Maksim’s threat was met with a brief silence, and not long later, Thomas came in with an armful of trinkets, nodding with a tight, uncomfortable smile when he came in to retrieve a wooden owl perched in the soap dish.
Kerrigan bit down on her cheek to keep from laughing at the nervous glance Thomas shot her. He lifted up the owl, like it was a glass of champagne needed for a toast.
“Forgot about the cameras. That’s it then.”
“Are you certain?” Maksim purred dangerously.
“Erm…” Thomas juggled the knick-knacks to get his phone from his coat pocket, sending his maker another quick smile that seemed genuine enough.
“Theresa, the cameras in the Green Room, where are they?” Theresa must have started to list them off, because Thomas made affirmative noises intermittently while looking at his haul.
“Bloody hell!

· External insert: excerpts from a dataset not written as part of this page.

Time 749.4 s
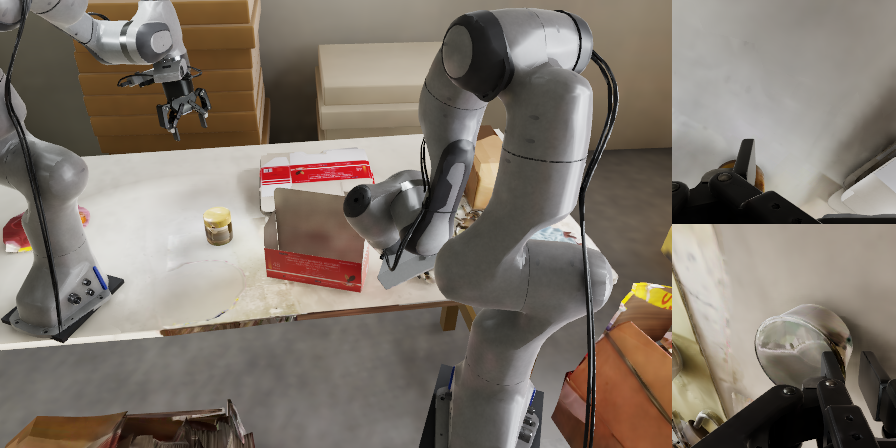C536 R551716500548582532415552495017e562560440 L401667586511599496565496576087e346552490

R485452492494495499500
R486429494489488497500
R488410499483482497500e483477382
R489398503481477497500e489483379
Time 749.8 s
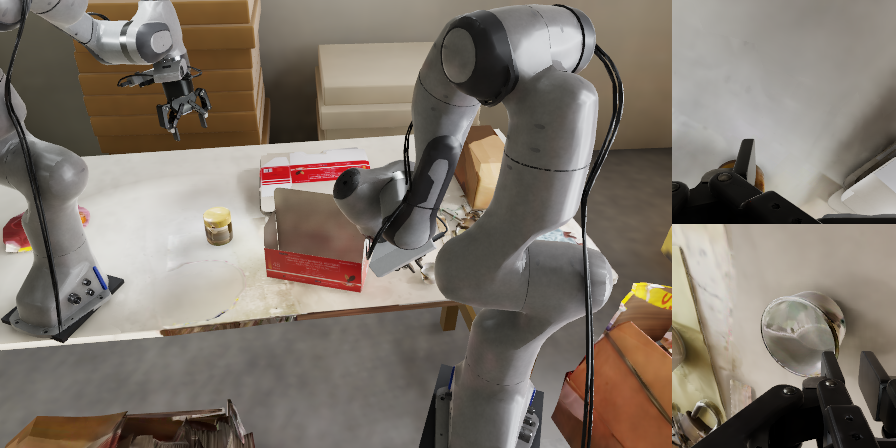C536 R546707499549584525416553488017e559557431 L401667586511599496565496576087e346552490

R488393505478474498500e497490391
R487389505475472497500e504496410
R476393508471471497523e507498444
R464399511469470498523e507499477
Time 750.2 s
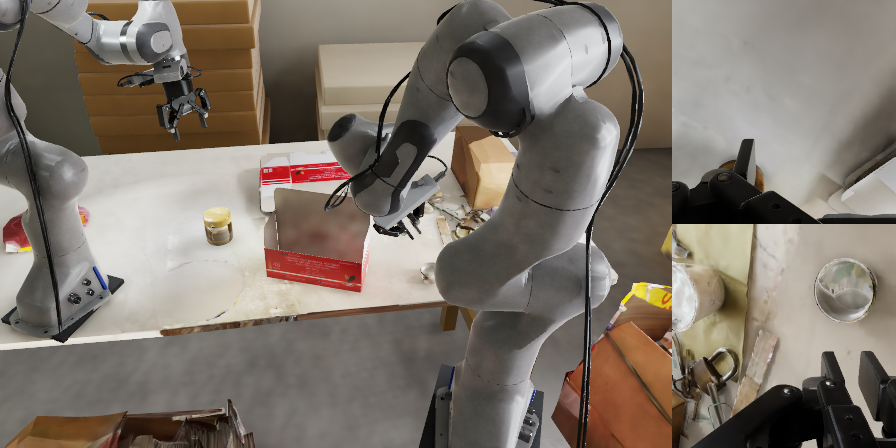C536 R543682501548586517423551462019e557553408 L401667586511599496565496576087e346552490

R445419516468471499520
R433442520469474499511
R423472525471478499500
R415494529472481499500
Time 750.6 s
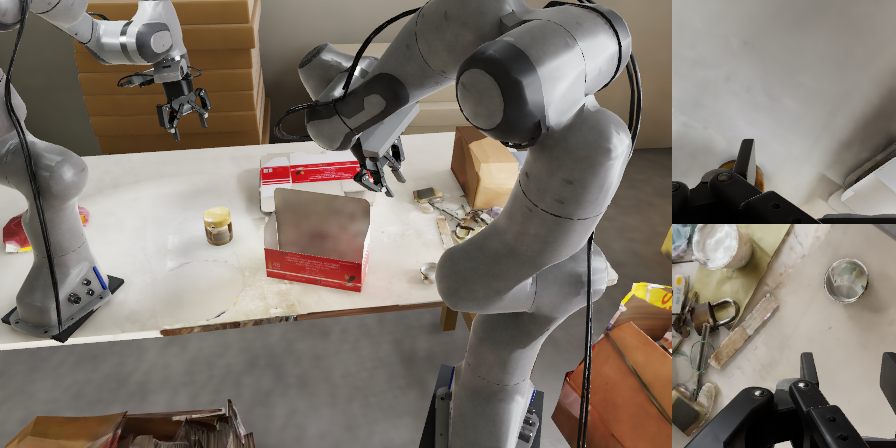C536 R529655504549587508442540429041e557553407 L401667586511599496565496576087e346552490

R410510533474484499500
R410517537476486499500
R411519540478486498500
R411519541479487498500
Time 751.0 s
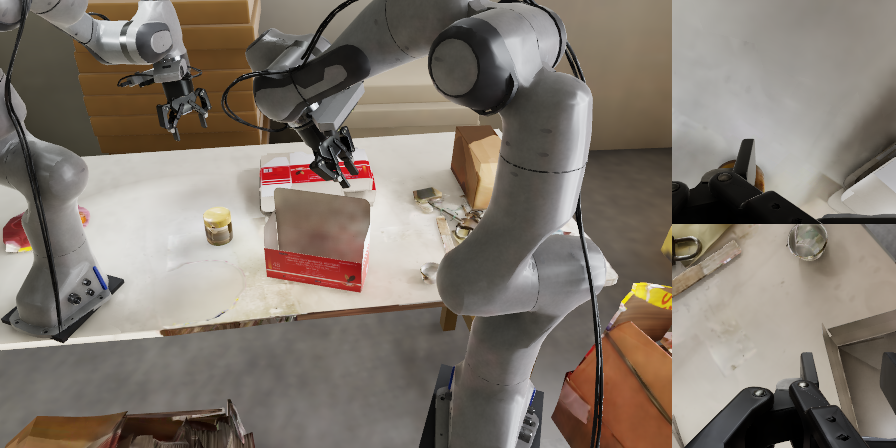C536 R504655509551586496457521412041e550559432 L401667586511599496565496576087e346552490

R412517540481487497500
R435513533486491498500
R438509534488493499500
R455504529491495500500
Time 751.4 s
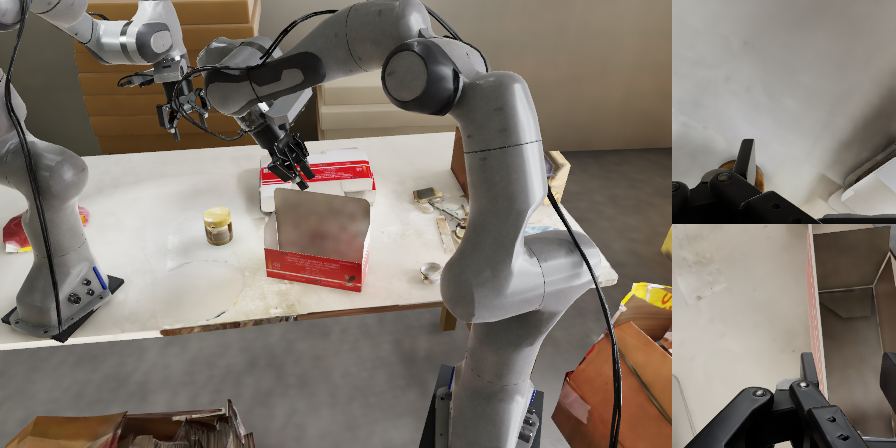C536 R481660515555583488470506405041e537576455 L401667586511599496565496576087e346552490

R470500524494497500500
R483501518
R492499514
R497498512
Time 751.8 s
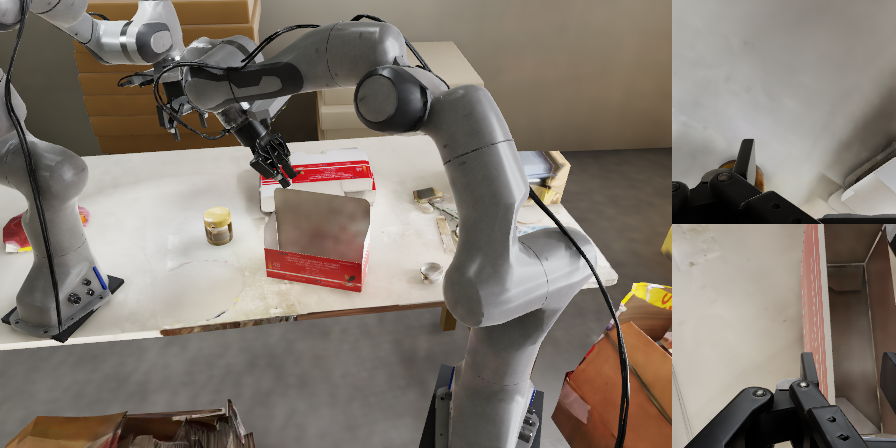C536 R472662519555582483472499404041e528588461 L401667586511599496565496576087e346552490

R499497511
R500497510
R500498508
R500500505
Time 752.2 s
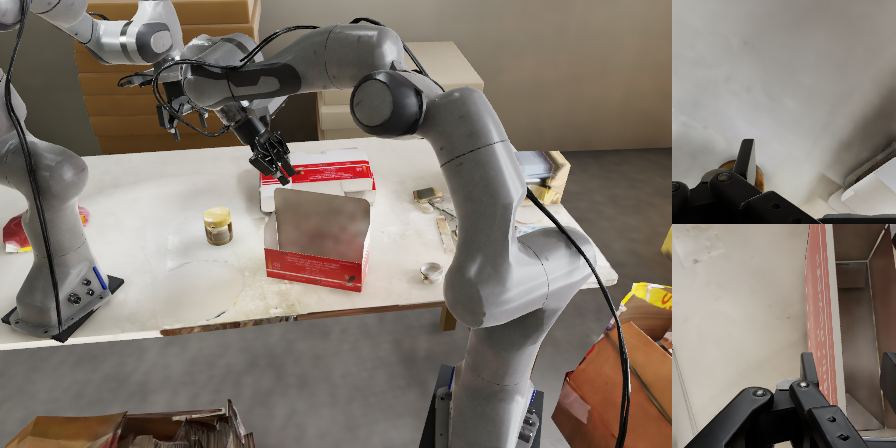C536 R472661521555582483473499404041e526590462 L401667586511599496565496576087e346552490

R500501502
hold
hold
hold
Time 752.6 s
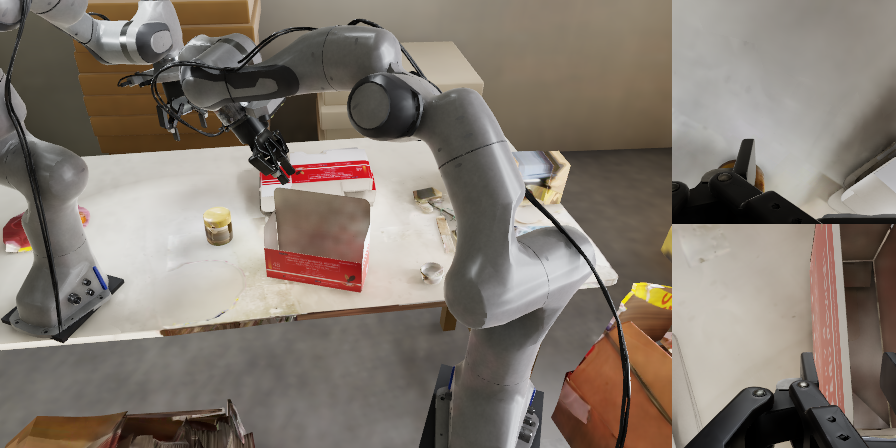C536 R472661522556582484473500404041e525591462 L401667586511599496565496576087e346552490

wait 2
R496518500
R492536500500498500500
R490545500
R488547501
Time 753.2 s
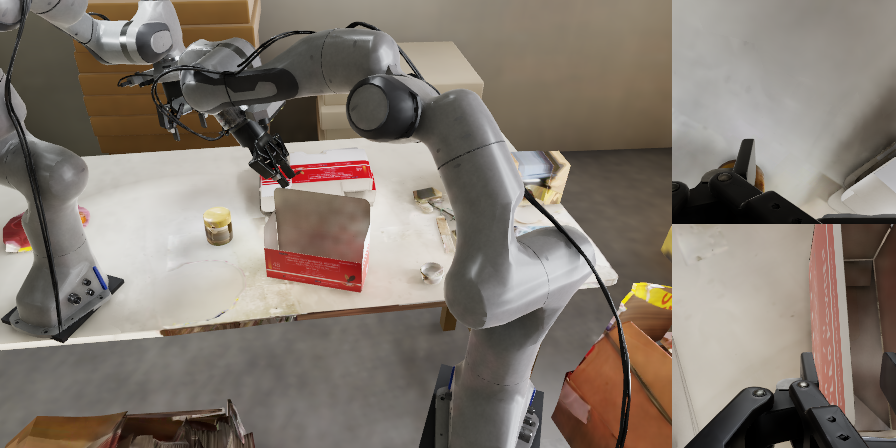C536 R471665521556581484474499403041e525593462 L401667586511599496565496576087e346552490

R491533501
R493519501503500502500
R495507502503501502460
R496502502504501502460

No, no, don’t turn them on. My maker will be taking up residence with his Bride, and their privacy is of the utmost importance. Well, yes. I’ve only got the one. Senator Locke? What… bugger! Yes, yes. On my way.”
Thomas hung up, accepting the metal trash bin Kerrigan offered him to hold all his toys. “Missed one in the dressing room. Right. Well, things to do. Goodnight.”
Thomas took off at a nice clip, making it really hard to keep her composure when she heard him swear under his breath from the next room.
“Oh, sod you! What the bloody hell is it doing up there?”
The door to the suite slammed shut a few seconds later, and Maksim took one hand out of his pocket in order to point at the floor in front of him.
Kerrigan took her time, feeling her temperature rise with every click of her heels on the marble floors. By the time she crossed the room to him, her inner thighs were slick with arousal.